- Born: July 3, 1917 Guling, China
- Died: February 9, 2008 (aged 90) Moanalua
- Citizenship: United States
- Education: Columbia University
- Known for: Comparative Public Administration, Riggs Award for Lifetime Achievement in International and Comparative Public Administration
- Scientific career
- Fields: Political Science, Public Administration
- Workplaces: University of Hawaii

= Fred W. Riggs =

American academic

Fred W. Riggs (July 3, 1917 in China - February 9, 2008 in USA) was an American political scientist and pioneer of comparative public administration. He has been described as "a towering figure in the field", one of the "founders of the field", and as an "energetic pioneer" in comparative research. One commentator observed in 2012 that Riggs' work "is so extensive and creative that it has become an area of study by itself."

Riggs was the founder and first chairperson of the Comparative Administration Group, which was later reorganized as the Section on International and Comparative Administration of the American Society for Public Administration. Riggs "managed the group . . . [and] provided intellectual leadership." The Comparative Administration Group undertook a large number of studies around the world in the 1960s and early 1970s that were funded by the Ford Foundation. One assessment says that the Group did "monumental work" under Riggs leadership, although not without attracting criticism.

As a theorist, Riggs was most famous for his "prismatic theory of public administration." His most influential book on this topic was Administration in Developing Countries: The Theory of Prismatic Society (1964).

A 2019 study found that Riggs was the most frequently mentioned scholar in examination questions relating to public administration posed by India's Union Public Service Commission over the preceding twenty years.

The Riggs Award for Lifetime Achievement in International and Comparative Public Administration is named in his honor.

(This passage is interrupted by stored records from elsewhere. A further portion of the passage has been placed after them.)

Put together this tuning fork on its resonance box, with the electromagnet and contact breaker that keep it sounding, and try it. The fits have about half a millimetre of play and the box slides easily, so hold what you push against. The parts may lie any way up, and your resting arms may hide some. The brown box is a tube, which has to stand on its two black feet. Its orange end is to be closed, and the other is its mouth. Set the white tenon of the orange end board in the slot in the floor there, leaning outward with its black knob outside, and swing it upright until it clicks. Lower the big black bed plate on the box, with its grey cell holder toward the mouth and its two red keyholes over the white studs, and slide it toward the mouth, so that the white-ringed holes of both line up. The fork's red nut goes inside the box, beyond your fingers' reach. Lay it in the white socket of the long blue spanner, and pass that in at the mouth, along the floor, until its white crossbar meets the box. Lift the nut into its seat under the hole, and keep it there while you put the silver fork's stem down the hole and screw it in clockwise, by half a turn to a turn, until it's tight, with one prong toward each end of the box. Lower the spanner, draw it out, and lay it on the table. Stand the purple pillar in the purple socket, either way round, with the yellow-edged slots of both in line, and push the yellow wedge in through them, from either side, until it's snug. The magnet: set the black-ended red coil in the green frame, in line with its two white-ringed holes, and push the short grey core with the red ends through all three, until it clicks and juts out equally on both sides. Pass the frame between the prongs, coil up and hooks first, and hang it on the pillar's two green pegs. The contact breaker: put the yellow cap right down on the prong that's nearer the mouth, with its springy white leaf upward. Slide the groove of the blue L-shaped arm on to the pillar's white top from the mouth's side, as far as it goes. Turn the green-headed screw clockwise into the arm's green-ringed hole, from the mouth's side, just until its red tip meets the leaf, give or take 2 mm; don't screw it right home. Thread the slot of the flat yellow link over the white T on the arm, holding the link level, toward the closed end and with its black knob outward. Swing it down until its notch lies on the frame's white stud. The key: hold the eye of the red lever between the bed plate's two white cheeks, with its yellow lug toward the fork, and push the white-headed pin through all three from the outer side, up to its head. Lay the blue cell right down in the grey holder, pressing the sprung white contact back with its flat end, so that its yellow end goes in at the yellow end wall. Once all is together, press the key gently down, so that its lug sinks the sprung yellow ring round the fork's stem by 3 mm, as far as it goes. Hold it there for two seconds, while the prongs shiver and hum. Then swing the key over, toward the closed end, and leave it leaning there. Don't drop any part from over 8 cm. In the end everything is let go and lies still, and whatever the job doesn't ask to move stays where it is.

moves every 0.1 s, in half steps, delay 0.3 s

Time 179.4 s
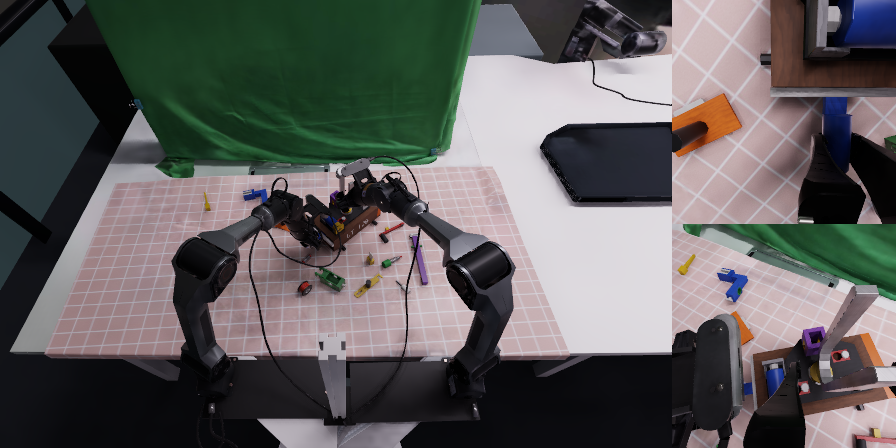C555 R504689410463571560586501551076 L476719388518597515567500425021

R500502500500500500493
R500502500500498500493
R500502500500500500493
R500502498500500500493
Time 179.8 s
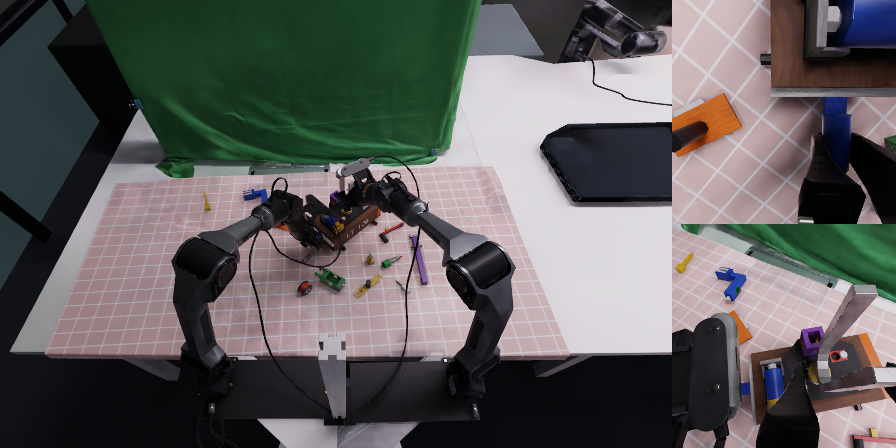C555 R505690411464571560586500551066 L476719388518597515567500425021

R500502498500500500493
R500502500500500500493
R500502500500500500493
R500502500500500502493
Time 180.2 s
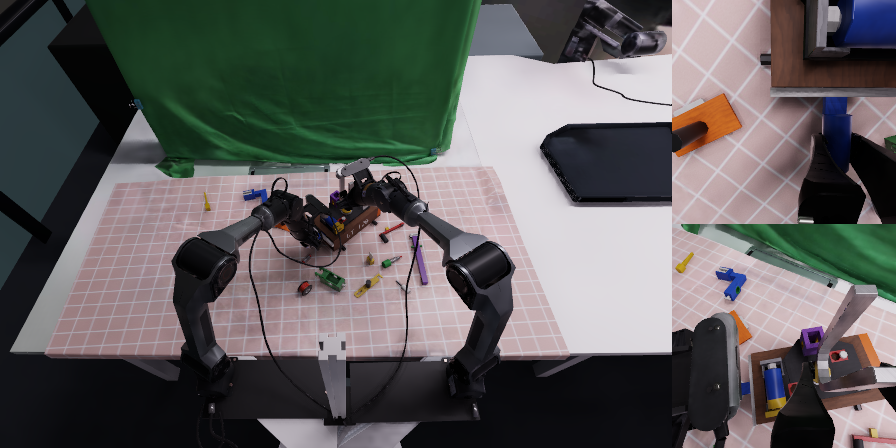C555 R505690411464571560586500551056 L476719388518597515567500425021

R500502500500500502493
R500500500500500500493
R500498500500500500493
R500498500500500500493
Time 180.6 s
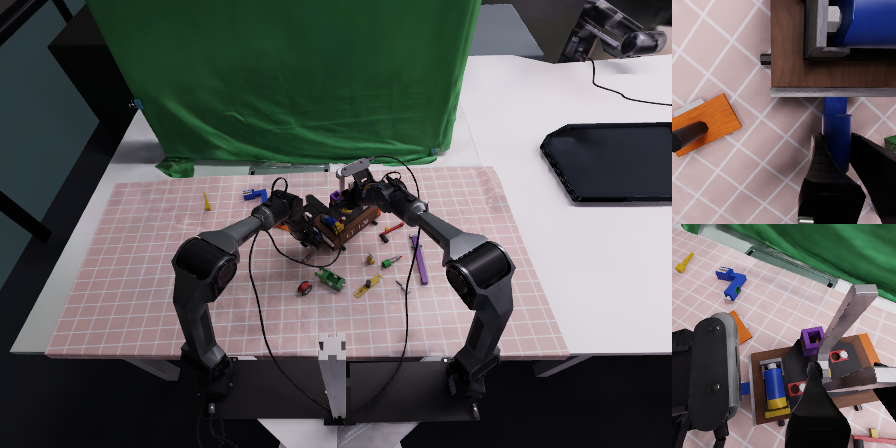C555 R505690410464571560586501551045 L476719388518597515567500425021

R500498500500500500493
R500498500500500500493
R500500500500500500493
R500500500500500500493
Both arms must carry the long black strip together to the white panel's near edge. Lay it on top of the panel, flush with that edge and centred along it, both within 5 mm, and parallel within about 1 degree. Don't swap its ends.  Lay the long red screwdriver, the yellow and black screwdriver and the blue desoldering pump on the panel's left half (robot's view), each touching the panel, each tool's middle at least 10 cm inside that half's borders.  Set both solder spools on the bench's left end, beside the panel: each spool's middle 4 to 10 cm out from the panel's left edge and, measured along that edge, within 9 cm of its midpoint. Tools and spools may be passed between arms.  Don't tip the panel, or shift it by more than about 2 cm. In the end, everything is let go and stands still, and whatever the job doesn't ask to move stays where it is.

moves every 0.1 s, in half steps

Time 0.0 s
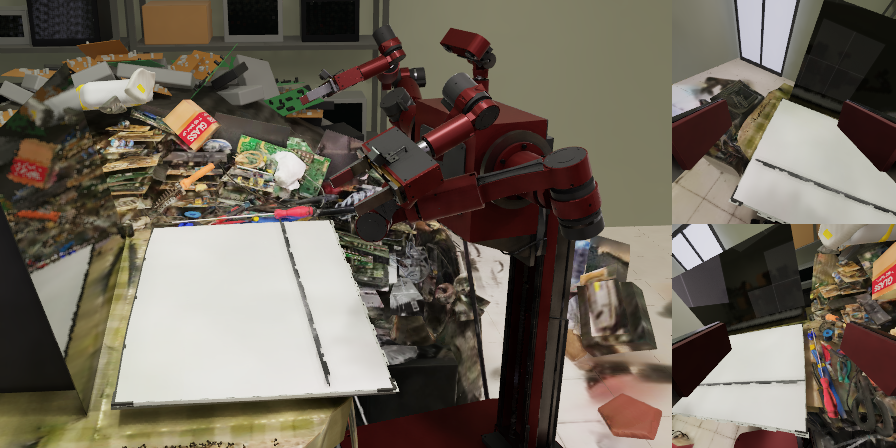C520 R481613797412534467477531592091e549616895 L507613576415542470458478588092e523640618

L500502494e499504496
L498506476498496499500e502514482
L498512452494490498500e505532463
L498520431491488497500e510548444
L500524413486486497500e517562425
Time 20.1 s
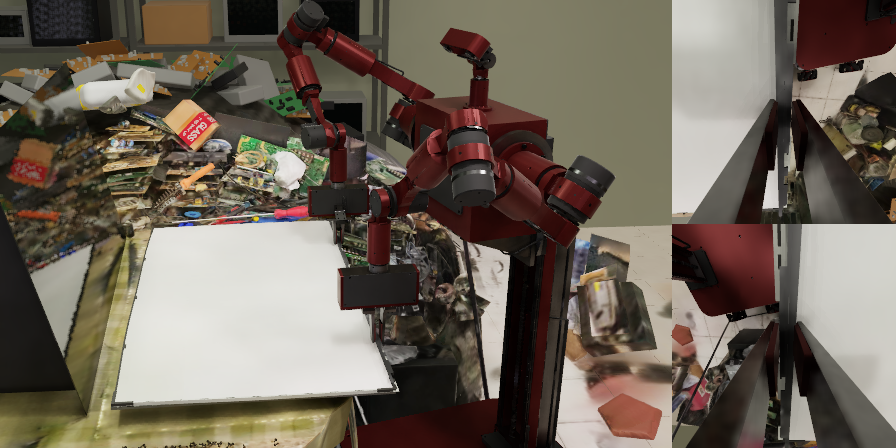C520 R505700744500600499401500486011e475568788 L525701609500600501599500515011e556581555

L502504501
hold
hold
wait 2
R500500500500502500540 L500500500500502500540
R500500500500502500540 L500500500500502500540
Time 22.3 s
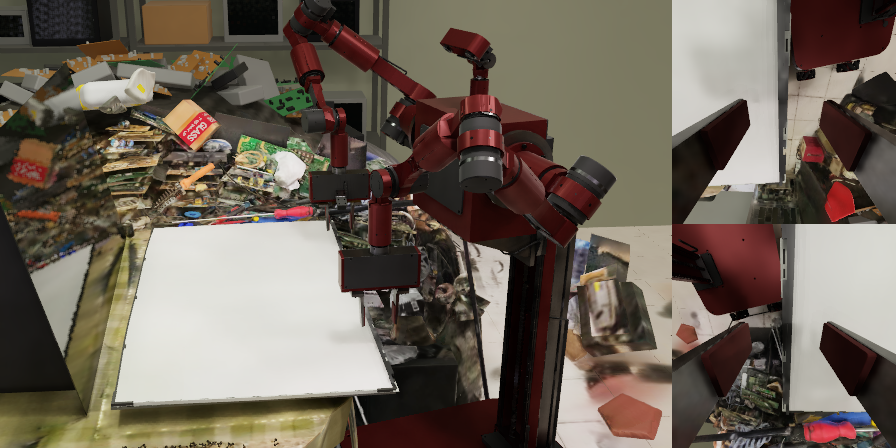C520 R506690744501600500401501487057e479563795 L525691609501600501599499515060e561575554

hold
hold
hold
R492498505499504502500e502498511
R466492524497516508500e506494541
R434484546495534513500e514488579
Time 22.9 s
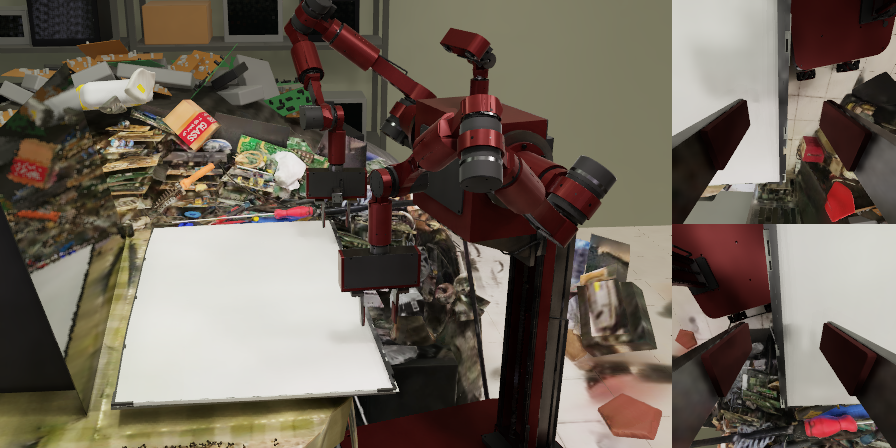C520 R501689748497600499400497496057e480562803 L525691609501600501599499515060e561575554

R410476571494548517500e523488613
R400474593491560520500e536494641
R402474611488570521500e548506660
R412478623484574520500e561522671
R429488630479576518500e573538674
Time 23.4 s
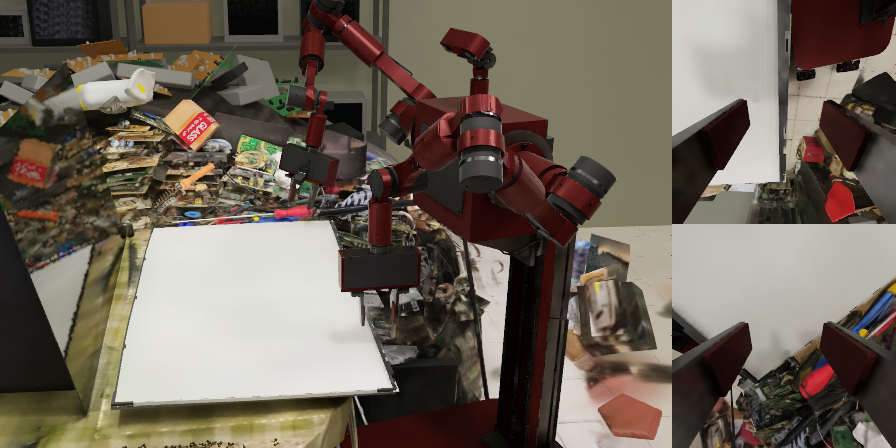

A one-day Riggs Symposium is also held as part of the annual conference of the American Society for Public Administration.

Riggs ended his career as professor emeritus at Political Science Department of University of Hawaii.

== Awards==
Awards:
- Dwight Waldo award for lifetime achievements in Public Administration, American Society for Public Administration, April 1991.
- Order of White Elephant, conferred by King of Thailand, in Bangkok, 1986.
- First non-Asian to be honored by Eastern Regional Organization for Public Administration, EROPA Conference, Seoul, Korea, 1983.
- Fellow, Center for Advanced Study in the Behavioral Sciences, Stanford, 1966–67.
- Senior Specialist, East-West Center, University of Hawaii, 1962–1963.
- Fellow, Committee on Comparative Politics of the Social Science Research Institute, for field research in Thailand, 1957–58.